I have a plane, defined by ax1+bx2+cx3=d, and a point which I know is on said plane. How could I convert the coordinates of the point to coordinates relative to the plane? I have attempted to find a solution online, but so far have been met with confusing answers such as
Find the dot products <MY_POINT, e1> and <MY_POINT, e2>
But I do not know what e1 and e2 represent. Could tell me how to find the coordinates relative to the plane from the 3d coordinates of the point?
This is in context of a projection of a 3d object's points onto a 2d plane, so as to visualise it on a screen.
Let us call $(A)$ the "affine" plane with equation:
$$ax_1+bx_2+cx_3=d, \tag{1}$$
where we will assume WLOG that
$$\sqrt{a^2+b^2+c^2}=1\tag{2}$$
(this is done by dividing the initial equation by $\sqrt{a^2+b^2+c^2}$).
It is known, that with condition (2),
$\vec{\frak{N}}=\pmatrix{a\\b\\c}$ is a unit vector orthogonal to plane $(A)$.
$d$ represents the (shortest) distance from the origin $O$ to plane $(A)$.
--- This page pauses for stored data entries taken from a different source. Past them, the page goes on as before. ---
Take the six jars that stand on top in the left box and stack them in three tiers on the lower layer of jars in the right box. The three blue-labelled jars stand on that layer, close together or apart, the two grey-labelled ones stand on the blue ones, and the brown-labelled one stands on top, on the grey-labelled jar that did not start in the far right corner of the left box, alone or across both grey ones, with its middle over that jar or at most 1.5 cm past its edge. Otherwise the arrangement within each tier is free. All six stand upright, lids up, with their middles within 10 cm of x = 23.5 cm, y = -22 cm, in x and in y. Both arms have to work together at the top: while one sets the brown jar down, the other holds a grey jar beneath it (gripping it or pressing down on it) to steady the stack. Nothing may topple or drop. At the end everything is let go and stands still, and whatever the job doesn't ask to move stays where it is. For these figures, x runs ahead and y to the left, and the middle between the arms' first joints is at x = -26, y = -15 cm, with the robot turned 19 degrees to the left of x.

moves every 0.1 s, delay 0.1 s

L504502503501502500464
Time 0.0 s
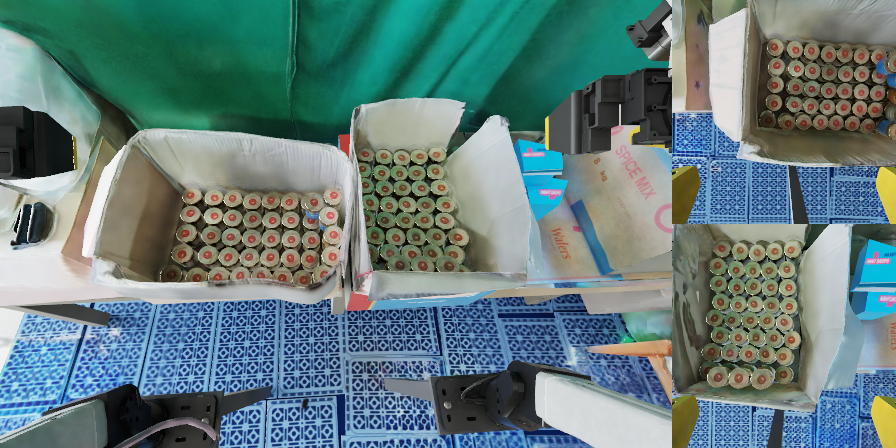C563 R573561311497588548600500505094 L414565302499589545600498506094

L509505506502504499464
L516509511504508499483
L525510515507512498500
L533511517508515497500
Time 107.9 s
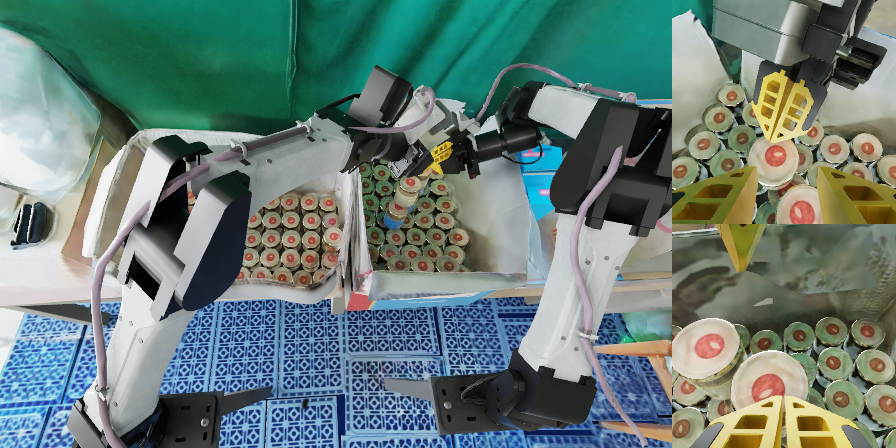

Let $(V)$ be the plane parallel to $(A)$, passing through the origin, i. e., with equation:
$$ax_1+bx_2+cx_3=0 \tag{3}$$
Let $\frak{N}$ be the unit normal vector to plane $(V)$. We have:
$$d \vec{\frak{N}}=\vec{OT}\tag{4}$$
It is not difficult to check that, with normalization factor $k=\tfrac{1}{\sqrt{a^2+b^2}}$ :
$$\vec{e_1}=k\pmatrix{-b\\a\\0} \ \ \ \text{and} \ \ \ \vec{e_2}=k\pmatrix{ac\\bc\\c^2-1}$$
is an orthonormal basis of plane $(V)$, with :
$$\vec{e_1}, \ \ \vec{e_2}, \ \ \vec{\frak{N}}$$
an orthonormal basis of the 3D space.
Therefore, if a point $M$ is given anywhere in the space, if $P$, resp. $N$, is its projection onto planes $(A)$ and $(V)$ resp., one can write:
$$\vec{ON}=\underbrace{(\vec{ON}.\vec{e_1})}_{= \ ( \vec{OM}.\vec{e_1})}\vec{e_1}+\underbrace{(\vec{ON}.\vec{e_2})}_{= \ (\vec{OM}.\vec{e_2})}\vec{e_2}\tag{5}$$
Therefore:
$$\vec{OP}=\vec{ON}+\underbrace{\vec{NP}}_{\vec{T}}$$
giving finally
$$\vec{OP}= d \vec{\frak{N}} + (\vec{OM}.\vec{e_1})\vec{e_1}+(\vec{OM}.\vec{e_2})\vec{e_2}\tag{6}$$